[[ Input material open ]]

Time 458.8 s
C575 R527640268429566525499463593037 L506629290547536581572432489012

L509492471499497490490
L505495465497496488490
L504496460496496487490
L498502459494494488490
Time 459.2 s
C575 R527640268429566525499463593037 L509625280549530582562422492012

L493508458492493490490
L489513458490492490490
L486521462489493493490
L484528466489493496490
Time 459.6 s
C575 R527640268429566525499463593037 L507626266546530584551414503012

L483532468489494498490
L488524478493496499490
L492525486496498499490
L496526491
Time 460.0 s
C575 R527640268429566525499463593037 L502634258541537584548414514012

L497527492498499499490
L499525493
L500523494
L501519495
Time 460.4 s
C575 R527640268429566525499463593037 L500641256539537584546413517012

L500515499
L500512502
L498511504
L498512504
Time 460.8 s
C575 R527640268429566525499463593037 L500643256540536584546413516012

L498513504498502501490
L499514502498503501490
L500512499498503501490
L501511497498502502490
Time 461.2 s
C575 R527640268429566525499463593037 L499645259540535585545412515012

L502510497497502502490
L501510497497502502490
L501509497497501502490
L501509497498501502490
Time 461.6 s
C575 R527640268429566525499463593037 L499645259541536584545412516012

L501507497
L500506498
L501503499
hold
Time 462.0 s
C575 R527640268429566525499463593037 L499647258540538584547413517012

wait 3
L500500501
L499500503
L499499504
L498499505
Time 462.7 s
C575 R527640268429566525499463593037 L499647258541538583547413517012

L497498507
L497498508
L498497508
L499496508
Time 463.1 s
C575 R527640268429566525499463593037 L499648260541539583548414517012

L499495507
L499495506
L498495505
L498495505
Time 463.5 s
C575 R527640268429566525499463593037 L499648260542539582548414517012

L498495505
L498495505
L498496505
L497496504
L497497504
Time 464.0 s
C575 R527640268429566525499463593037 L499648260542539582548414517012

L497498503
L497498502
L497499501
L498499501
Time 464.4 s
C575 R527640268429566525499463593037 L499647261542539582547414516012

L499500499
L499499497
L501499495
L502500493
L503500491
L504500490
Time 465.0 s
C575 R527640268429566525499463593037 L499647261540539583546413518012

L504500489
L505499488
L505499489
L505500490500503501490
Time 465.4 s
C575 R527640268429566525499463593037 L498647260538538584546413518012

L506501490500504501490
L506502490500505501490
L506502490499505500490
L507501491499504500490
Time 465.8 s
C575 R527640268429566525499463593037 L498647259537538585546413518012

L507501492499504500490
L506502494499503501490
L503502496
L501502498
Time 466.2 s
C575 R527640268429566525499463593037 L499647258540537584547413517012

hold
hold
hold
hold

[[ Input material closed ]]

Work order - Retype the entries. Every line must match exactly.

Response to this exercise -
Time 458.8 s
C575 R527640268429566525499463593037 L506629290547536581572432489012

L509492471499497490490
L505495465497496488490
L504496460496496487490
L498502459494494488490
Time 459.2 s
C575 R527640268429566525499463593037 L509625280549530582562422492012

L493508458492493490490
L489513458490492490490
L486521462489493493490
L484528466489493496490
Time 459.6 s
C575 R527640268429566525499463593037 L507626266546530584551414503012

L483532468489494498490
L488524478493496499490
L492525486496498499490
L496526491
Time 460.0 s
C575 R527640268429566525499463593037 L502634258541537584548414514012

L497527492498499499490
L499525493
L500523494
L501519495
Time 460.4 s
C575 R527640268429566525499463593037 L500641256539537584546413517012

L500515499
L500512502
L498511504
L498512504
Time 460.8 s
C575 R527640268429566525499463593037 L500643256540536584546413516012

L498513504498502501490
L499514502498503501490
L500512499498503501490
L501511497498502502490
Time 461.2 s
C575 R527640268429566525499463593037 L499645259540535585545412515012

L502510497497502502490
L501510497497502502490
L501509497497501502490
L501509497498501502490
Time 461.6 s
C575 R527640268429566525499463593037 L499645259541536584545412516012

L501507497
L500506498
L501503499
hold
Time 462.0 s
C575 R527640268429566525499463593037 L499647258540538584547413517012

wait 3
L500500501
L499500503
L499499504
L498499505
Time 462.7 s
C575 R527640268429566525499463593037 L499647258541538583547413517012

L497498507
L497498508
L498497508
L499496508
Time 463.1 s
C575 R527640268429566525499463593037 L499648260541539583548414517012

L499495507
L499495506
L498495505
L498495505
Time 463.5 s
C575 R527640268429566525499463593037 L499648260542539582548414517012

L498495505
L498495505
L498496505
L497496504
L497497504
Time 464.0 s
C575 R527640268429566525499463593037 L499648260542539582548414517012

L497498503
L497498502
L497499501
L498499501
Time 464.4 s
C575 R527640268429566525499463593037 L499647261542539582547414516012

L499500499
L499499497
L501499495
L502500493
L503500491
L504500490
Time 465.0 s
C575 R527640268429566525499463593037 L499647261540539583546413518012

L504500489
L505499488
L505499489
L505500490500503501490
Time 465.4 s
C575 R527640268429566525499463593037 L498647260538538584546413518012

L506501490500504501490
L506502490500505501490
L506502490499505500490
L507501491499504500490
Time 465.8 s
C575 R527640268429566525499463593037 L498647259537538585546413518012

L507501492499504500490
L506502494499503501490
L503502496
L501502498
Time 466.2 s
C575 R527640268429566525499463593037 L499647258540537584547413517012

hold
hold
hold
hold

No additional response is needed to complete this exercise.